Tech contracts are some of the most mispriced things you can trade, and the reason is simple. They pull in people who have very strong opinions about technology and very poor calibration on how long things actually take. High conviction plus bad timelines is a great recipe for spreads that do not show up in more efficiently priced categories.
Product Launch and Adoption Markets
A contract on whether a company ships a specific product by a certain date looks easy and prices terribly. Launches hang on internal corporate decisions, supply chain readiness, competitive pressure, and sometimes regulatory sign-off. Almost none of that is visible from the outside.
Tech insiders, the analysts who cover the company, and supply chain contacts have a real edge here. If you are not one of those people, you are trading against someone who might literally know the company's plans, and that is a bad seat to sit in.

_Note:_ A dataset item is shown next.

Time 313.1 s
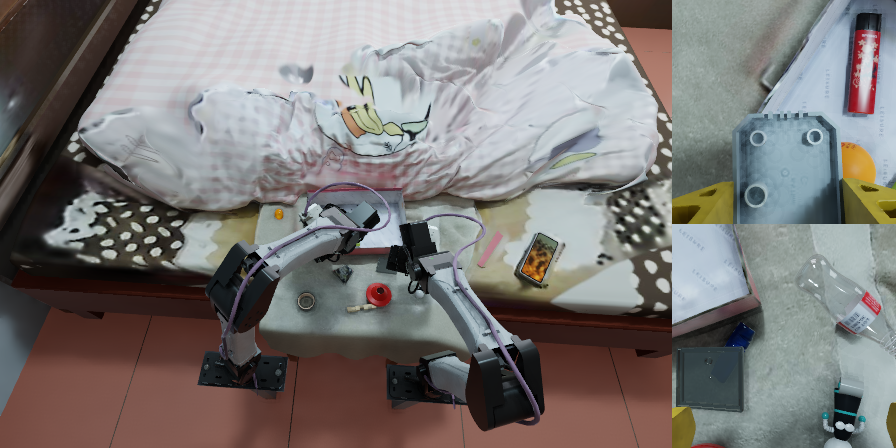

Adoption contracts are friendlier. Asking how many users a product lands or whether it hits a market-share number depends on observable dynamics, not a boardroom. You can build a reasonable estimate from public download data, web traffic, and competitive comparisons. These tend to be priced loosely because most participants never bother modeling an adoption curve.
AI Milestone Markets
Markets on AI capabilities have exploded. Whether a model clears a benchmark, whether autonomous vehicles reach a deployment level, whether AI-generated content passes some quality bar. They are also about the least efficient markets I've seen.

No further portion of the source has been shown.